President of the Storting
- In office 21 March 1935 – 3 December 1945
- Prime Minister: Johan Nygaardsvold Einar Gerhardsen
- Vice President: Magnus Nilssen (1935–1940)
- Preceded by: Johan Nygaardsvold
- Succeeded by: Fredrik Monsen
- In office 30 June 1926 – 10 January 1934
- Prime Minister: Ivar Lykke Christopher Hornsrud Johan Ludwig Mowinckel Peder Kolstad Jens Hundseid
- Vice President: Christopher Hornsrud (1928–1934)
- Preceded by: Otto B. Halvorsen
- Succeeded by: Johan Nygaardsvold

Vice President of the Storting
- In office 11 January 1934 – 21 March 1935
- President: Johan Nygaardsvold
- Preceded by: Christopher Hornsrud
- Succeeded by: Magnus Nilssen

Member of the Norwegian Parliament
- In office 1 January 1922 – 31 December 1957
- Constituency: Oslo
- In office 1 January 1919 – 31 December 1921
- Constituency: Kristiania

Leader of the Conservative Party
- In office 1926–1934
- Preceded by: Ivar Lykke
- Succeeded by: Johan H. Andresen
- In office 1950–1954
- Preceded by: Arthur Nordlie
- Succeeded by: Alv Kjøs

President of the Odelsting
- In office 10 December 1945 – 10 January 1958
- Vice President: Olav Oksvik Peder Leier Jacobsen
- Preceded by: Gunnuf Eiesland
- Succeeded by: Alv Kjøs

Personal details
- Born: 5 January 1885 Bergen, Hordaland, United Kingdoms of Sweden and Norway
- Died: 15 December 1964 (aged 79) Oslo, Norway
- Party: Conservative
- Spouse(s): Gudrun Greig (1910–1943, her death) Gyda Christensen (1946–1964, her death)
- Children: 3
- Occupation: Journalist, author and politician

= C. J. Hambro =

Norwegian politician (1885–1964)

Carl Joachim Hambro (5 January 1885 – 15 December 1964) was a Norwegian journalist, author and leading politician representing the Conservative Party.
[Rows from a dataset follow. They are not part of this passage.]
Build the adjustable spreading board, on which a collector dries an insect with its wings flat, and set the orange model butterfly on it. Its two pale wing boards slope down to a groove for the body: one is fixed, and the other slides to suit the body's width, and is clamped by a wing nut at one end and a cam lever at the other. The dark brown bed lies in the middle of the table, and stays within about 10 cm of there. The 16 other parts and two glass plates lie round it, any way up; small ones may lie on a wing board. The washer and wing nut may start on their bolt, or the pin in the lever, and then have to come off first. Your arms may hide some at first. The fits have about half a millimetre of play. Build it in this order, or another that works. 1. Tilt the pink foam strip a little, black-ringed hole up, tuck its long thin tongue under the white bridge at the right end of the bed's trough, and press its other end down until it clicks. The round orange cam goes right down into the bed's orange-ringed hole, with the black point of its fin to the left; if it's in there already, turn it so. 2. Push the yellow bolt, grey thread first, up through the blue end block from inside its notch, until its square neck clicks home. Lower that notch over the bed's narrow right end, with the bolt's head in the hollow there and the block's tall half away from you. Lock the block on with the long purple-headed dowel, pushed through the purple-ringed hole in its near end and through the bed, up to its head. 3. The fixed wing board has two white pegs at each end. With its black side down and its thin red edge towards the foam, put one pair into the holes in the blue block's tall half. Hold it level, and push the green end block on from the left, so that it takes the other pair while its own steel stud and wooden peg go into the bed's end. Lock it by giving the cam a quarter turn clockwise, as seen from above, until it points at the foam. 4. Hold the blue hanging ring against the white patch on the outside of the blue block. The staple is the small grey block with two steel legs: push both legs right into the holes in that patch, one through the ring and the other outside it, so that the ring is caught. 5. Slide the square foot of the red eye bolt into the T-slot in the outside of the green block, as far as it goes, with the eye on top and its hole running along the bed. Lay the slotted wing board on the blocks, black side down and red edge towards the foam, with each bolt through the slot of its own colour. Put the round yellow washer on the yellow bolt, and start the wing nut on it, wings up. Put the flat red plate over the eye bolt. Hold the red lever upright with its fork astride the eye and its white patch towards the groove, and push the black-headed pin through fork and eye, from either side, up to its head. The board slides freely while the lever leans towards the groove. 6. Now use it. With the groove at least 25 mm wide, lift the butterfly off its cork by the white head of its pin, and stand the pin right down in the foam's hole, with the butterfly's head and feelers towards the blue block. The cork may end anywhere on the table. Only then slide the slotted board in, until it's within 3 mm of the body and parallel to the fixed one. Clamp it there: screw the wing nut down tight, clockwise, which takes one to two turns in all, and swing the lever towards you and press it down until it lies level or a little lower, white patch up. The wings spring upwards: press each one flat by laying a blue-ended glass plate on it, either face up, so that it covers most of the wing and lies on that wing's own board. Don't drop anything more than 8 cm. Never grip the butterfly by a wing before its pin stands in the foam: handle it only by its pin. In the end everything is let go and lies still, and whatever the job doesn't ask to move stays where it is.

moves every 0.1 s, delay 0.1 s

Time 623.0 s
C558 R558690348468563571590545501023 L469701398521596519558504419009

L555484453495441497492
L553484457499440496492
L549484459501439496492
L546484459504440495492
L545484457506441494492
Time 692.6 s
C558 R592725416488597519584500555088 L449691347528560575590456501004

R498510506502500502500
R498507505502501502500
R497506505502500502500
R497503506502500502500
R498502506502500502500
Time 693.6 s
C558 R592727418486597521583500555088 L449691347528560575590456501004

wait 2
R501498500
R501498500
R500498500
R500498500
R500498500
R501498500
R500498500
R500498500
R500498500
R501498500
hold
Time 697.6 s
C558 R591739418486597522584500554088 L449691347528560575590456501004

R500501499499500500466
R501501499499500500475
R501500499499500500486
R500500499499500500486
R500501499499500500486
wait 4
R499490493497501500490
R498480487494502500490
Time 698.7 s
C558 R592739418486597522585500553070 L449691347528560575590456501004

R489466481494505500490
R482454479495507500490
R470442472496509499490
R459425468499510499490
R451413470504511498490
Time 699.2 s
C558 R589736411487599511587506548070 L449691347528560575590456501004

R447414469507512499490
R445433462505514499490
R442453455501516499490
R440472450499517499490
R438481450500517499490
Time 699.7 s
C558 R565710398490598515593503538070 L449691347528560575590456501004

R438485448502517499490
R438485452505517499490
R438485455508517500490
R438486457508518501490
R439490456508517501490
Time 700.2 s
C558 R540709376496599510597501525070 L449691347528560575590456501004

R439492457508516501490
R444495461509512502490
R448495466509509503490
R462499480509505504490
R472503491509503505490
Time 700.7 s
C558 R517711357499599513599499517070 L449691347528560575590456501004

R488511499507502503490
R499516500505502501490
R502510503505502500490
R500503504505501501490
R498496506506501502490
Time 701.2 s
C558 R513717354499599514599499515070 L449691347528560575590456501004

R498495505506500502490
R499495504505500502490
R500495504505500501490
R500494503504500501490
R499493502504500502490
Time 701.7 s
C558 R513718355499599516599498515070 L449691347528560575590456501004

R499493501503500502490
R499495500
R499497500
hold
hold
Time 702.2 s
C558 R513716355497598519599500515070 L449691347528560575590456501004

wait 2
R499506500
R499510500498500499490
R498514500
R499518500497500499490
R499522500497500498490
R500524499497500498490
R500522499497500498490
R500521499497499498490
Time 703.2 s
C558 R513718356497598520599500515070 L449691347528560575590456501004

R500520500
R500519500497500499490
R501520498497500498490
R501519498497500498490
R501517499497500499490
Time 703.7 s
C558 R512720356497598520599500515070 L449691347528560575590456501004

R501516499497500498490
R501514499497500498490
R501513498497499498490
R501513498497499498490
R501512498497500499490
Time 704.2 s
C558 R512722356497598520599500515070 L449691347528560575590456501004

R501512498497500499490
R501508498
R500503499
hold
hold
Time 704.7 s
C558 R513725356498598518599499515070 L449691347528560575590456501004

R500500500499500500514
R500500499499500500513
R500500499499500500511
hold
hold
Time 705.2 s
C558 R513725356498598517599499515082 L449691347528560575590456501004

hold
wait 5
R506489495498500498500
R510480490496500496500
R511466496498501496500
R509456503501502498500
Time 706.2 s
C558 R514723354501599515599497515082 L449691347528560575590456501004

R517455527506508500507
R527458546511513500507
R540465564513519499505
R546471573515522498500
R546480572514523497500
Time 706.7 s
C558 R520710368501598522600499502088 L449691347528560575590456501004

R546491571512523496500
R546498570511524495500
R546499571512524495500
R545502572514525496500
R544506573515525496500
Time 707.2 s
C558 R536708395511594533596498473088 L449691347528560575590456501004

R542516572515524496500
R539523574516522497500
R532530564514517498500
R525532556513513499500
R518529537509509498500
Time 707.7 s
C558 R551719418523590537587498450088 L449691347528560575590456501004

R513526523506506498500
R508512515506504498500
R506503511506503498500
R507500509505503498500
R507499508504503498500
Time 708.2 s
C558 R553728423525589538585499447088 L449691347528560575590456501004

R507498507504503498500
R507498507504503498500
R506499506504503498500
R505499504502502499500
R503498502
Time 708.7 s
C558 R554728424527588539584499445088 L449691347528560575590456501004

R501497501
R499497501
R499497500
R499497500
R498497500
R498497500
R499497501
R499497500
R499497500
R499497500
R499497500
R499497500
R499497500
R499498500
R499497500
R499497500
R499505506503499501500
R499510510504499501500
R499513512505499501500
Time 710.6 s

A ten-term member of the Parliament of Norway, Hambro served as President of the Parliament for 20 of his 38 years in the legislature. He was actively engaged in international affairs, including work with the League of Nations (1939–1940), delegate to the UN General Assembly (1945–1956) and member of the Norwegian Nobel Committee (1940–1963).

==Personal life==
Carl Joachim Hambro's lineage can be traced back to Rendsburg in the 1720s. The family was Jewish. The family member Calmer Joachim Hambro (1747–1806) relocated to Copenhagen in the late 18th century, and became a businessman. One of his sons, Joseph Hambro, moved on to London and founded Hambros Bank with his son Carl Joachim Hambro. Another son (and Joseph's brother) Edvard Isaach Hambro (1782–1865) moved to Bergen, Norway where he became a merchant in the early 19th century. Edvard Isaach Hambro fathered Carl Joachim Hambro (1813–1873), who in turn fathered the school manager Edvard Isak Hambro (1847–1909).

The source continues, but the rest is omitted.